Assume there are non-negative numbers $\lambda_1\le \ldots\le \lambda_n\in[0,\infty)$. You are given the (ordered) list $s_1\le\ldots\le s_{2^n}\in[0,\infty)$ of all partial sums, i.e. every $s_i$ is of the form $s_i=\sum_{k\in K_i}\lambda_k$ for some unique but unknown $K_i\subseteq\{1,\ldots,n\}$.
Question: Can we determine the $\lambda_1,\ldots,\lambda_n$ from knowing the $s_1,\ldots,s_{2^n}$?
Some obvious facts are
- Since there is some $s_i$ corresponding to $K_i=\emptyset$, $s_1=\cdots=s_i=0$.
- $\lambda_1=s_2$, since no non-trivial partial sum can be smaller as the smallest possible summand.

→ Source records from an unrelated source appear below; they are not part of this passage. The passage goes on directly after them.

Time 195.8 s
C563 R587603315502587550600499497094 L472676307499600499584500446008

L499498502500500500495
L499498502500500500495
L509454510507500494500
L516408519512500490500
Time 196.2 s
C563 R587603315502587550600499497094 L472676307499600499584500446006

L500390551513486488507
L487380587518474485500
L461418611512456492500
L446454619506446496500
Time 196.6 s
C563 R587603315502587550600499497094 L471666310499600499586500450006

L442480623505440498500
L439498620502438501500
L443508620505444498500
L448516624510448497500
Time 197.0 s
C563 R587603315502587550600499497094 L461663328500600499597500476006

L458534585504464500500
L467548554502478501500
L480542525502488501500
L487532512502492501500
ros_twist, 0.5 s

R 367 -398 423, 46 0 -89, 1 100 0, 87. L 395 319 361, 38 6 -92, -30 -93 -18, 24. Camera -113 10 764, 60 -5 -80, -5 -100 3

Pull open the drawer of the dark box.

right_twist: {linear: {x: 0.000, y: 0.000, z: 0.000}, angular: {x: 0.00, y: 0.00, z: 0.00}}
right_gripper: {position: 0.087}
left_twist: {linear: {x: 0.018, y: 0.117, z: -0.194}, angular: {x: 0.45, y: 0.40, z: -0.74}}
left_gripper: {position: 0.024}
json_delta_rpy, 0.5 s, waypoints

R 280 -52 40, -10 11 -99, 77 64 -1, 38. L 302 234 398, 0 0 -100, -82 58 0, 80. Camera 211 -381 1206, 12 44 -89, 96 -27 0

- $s_{2^n}=\sum_{k=1}^n\lambda_k$, since no partial sum can be bigger.
- For $n=2$ the answer is yes, since $\lambda_1=s_2$ and $\lambda_2=s_4-s_2$.
Note: For my use case it would be sufficient to know if for any given $s_1\le\cdots\le s_{2^n}$ there is at most one possibility for $\lambda_1\le\cdots\le\lambda_n$.
Best Answer
By calculating how many $s_i$ are zero, you can determine how many $\lambda_i$ are zero. If there are any, they will be creating repeated entries $s_i$ throughout, but in a systematic manner where one can eliminate their effect; indeed, if there are $k$ zeroes, then there will be $k$ extra duplicates of every entry. For simplicity, suppose $\lambda_1 > 0$.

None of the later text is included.